When it comes to LLMs, this property can be used in two ways. First, you can use structured output driven by the grammar to constrain the model to output only syntactically valid Lojban at any point. Second, you can parse the fully constructed text once it has been generated, add semantic annotations, and feed the tree back into the model to have it double-check that what it ended up writing means exactly what it wanted to mean.
With SOTA models, in fact, you don't even need the structured output - you can just give them parser as a tool and have them iterate. I did that with Claude and had it produce Lojban translations that, while not perfect, were very good. So I think that it might be possible, in principle, to generate Lojban training data out of other languages, and I can't help but wonder what would happen if you trained a model primarily on that; I suspect it would reduce hallucinations and generally improve metrics, but this is just a gut feel. Unfortunately this is a hypothesis that requires a lot of $$$ to properly test...
The nature of programming might have to shift to embrace the material property of LLM. It could become a more interpretative, social, and discovery-based activity. Maybe that's what "vibe coding" would eventually become.
> The nature of programming might have to shift to embrace the material property of LLM. It could become a more interpretative, social, and discovery-based activity. Maybe that's what "vibe coding" would eventually become
This sounds like an unmaintainable, tech debt nightmare outcome to me
C has a lot of ambiguity in how it is parsed ("undefined behavior") but people usually view that as a benefit because it allows compilers more freedom to dictate an implementation.
It's not the same. There is an explosion in expressiveness/ambiguity in the step from high-level programming languages to natural languages. This "explosion" doesn't exist in the steps between machine code and assembly, or assembly and a high-level programming language.
It is, for example, possible to formally verify or do 100% exhaustive testing as you go lower down the stack. I can't imagine this would be possible between NLs and PLs.
> The only big difference is that high level programming languages are still deterministic but natural language is not.
Arguably, determinism isn't everything in programming: It's very possible to have perfectly deterministic, yet highly surprising (in terms of actual vs. implied semantics to a human reader) code.
In other words, the axis "high/low level of abstraction" is orthogonal to the "deterministic/probabilistic" one.
Yes, but determinism is still very important in this case. It means you only need to memorize the surprising behavior once (like literally every single senior programmer has memorized their programming language's quirks even they don't want to).

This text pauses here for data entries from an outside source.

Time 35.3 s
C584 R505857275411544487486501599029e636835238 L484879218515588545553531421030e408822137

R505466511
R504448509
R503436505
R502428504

Without determinism, learning becomes less rewarding.
Somehow many very smart AI entrepreneurs do not understand the concept of limits to lossless data compression. If an idea cannot be reduced further without losing information, no amount of AI is going to be able to compress it.

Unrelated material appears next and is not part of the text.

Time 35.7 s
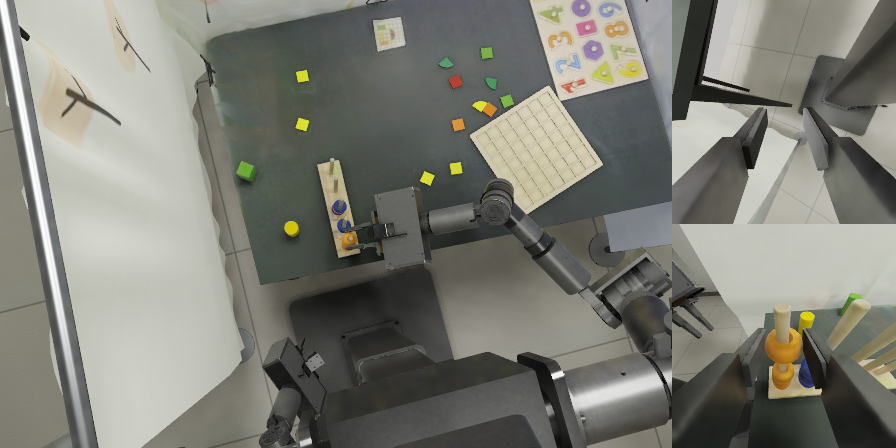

This is why you see so many failed startup around slack/email/jira efficiency.
Half the time you do not know if you missed critical information so you need to go to the source, negating gains you had with information that was successfully summarized.

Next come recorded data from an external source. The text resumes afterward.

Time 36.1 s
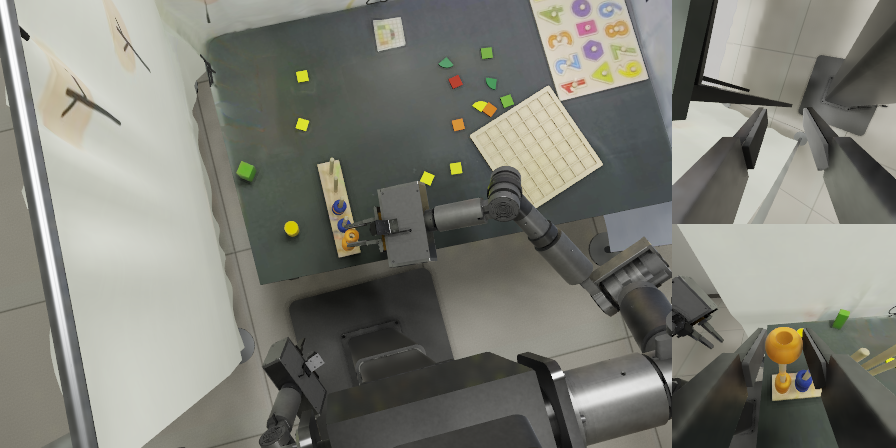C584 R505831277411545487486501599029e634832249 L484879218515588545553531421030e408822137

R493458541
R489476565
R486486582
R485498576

Downloading music off the internet is just the next logical step after taping songs off the radio. Cassette tapes didn't really affect the music industry, so I wouldn't worry about this whole Napster thing.
That article articulated the reason slightly differently, arguing you need to hold multiple concepts in your head at the same time in order to develop original ideas.
Still, I'm not sure you have to remember everything, but I agree you have to remember the foundational things at the right abstraction layer, upon which you are trying to synthesize something new.